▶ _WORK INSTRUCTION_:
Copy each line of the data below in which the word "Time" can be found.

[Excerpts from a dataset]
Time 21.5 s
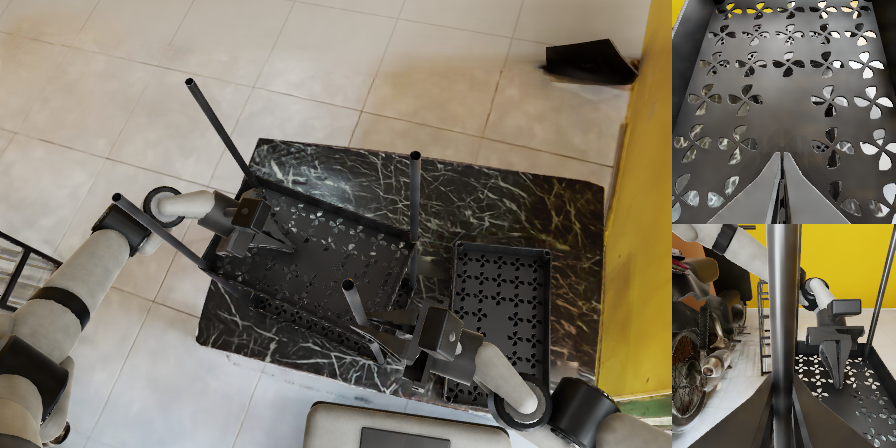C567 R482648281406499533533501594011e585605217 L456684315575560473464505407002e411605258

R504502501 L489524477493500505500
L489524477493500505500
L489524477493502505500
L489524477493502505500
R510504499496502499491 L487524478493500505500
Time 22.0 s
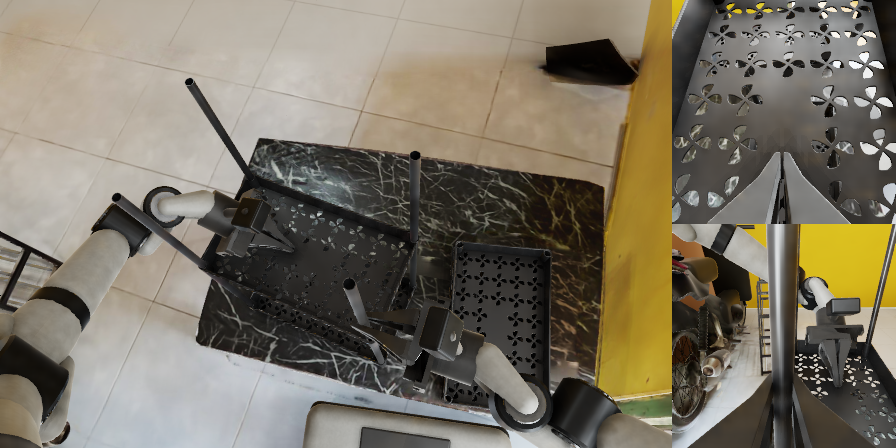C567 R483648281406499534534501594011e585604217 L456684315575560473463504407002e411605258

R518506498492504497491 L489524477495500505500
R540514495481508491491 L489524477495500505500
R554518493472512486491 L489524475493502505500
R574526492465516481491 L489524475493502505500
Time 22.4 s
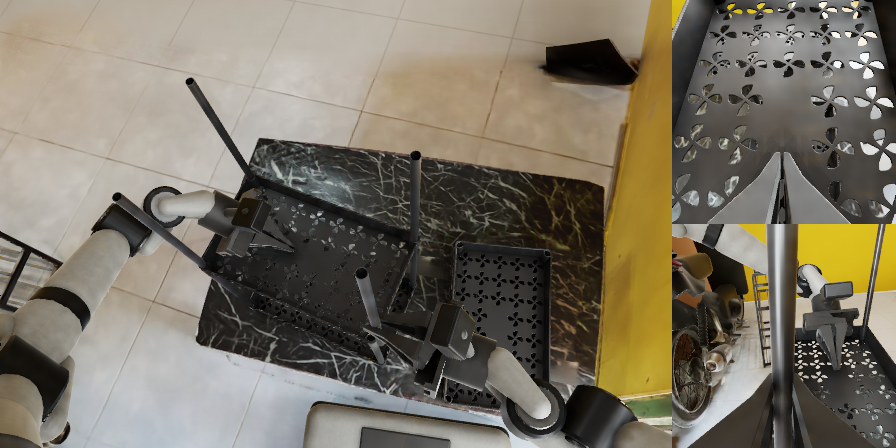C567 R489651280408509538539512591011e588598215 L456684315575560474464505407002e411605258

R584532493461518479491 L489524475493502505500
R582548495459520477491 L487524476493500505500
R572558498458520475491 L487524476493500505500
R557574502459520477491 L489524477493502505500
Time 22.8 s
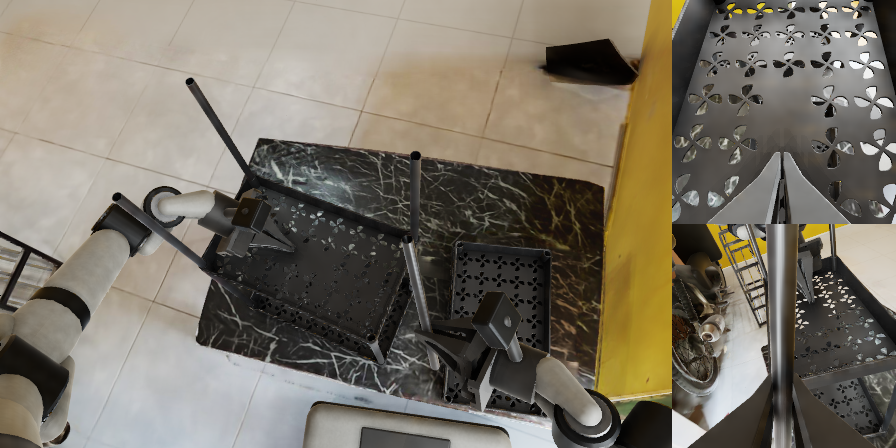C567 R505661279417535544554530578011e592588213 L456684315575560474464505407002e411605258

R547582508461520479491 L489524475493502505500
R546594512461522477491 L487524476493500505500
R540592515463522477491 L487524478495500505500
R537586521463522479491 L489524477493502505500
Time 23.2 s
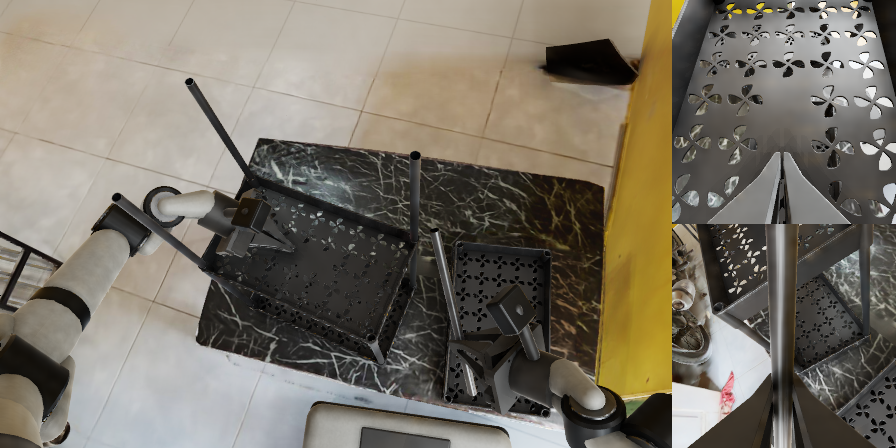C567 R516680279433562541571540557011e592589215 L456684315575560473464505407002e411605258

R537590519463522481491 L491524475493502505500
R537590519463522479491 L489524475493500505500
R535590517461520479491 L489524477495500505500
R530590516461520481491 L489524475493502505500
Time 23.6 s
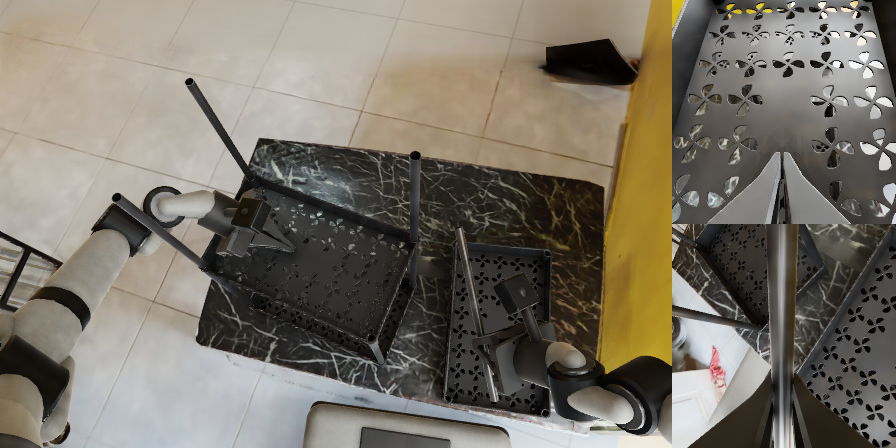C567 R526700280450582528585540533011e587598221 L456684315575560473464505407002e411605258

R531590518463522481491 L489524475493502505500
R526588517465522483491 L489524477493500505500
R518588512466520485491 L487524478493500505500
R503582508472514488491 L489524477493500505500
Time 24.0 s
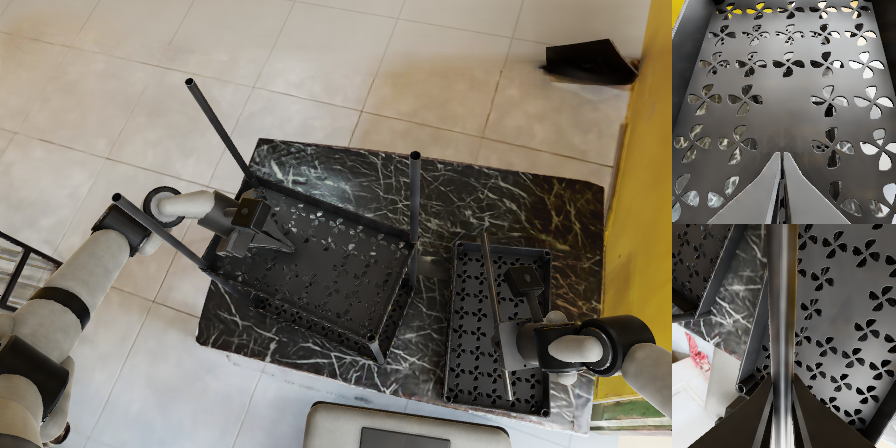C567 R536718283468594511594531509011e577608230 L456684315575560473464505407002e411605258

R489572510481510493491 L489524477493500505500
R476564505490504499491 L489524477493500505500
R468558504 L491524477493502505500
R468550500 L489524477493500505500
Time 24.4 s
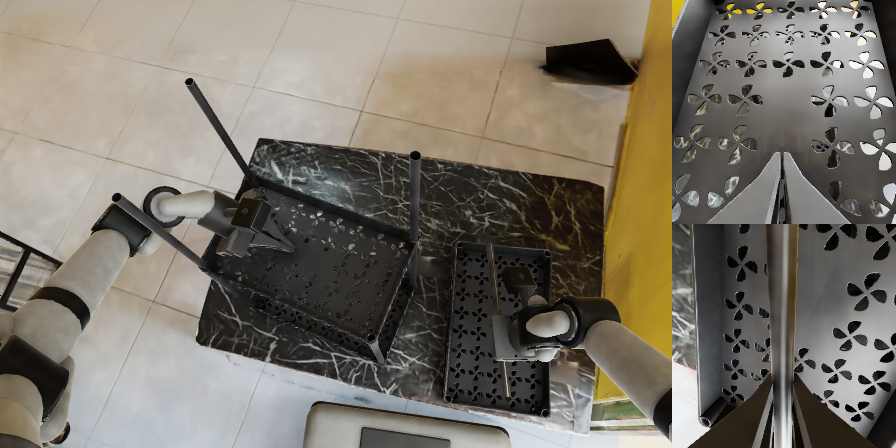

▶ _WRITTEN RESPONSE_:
Time 21.5 s
Time 22.0 s
Time 22.4 s
Time 22.8 s
Time 23.2 s
Time 23.6 s
Time 24.0 s
Time 24.4 s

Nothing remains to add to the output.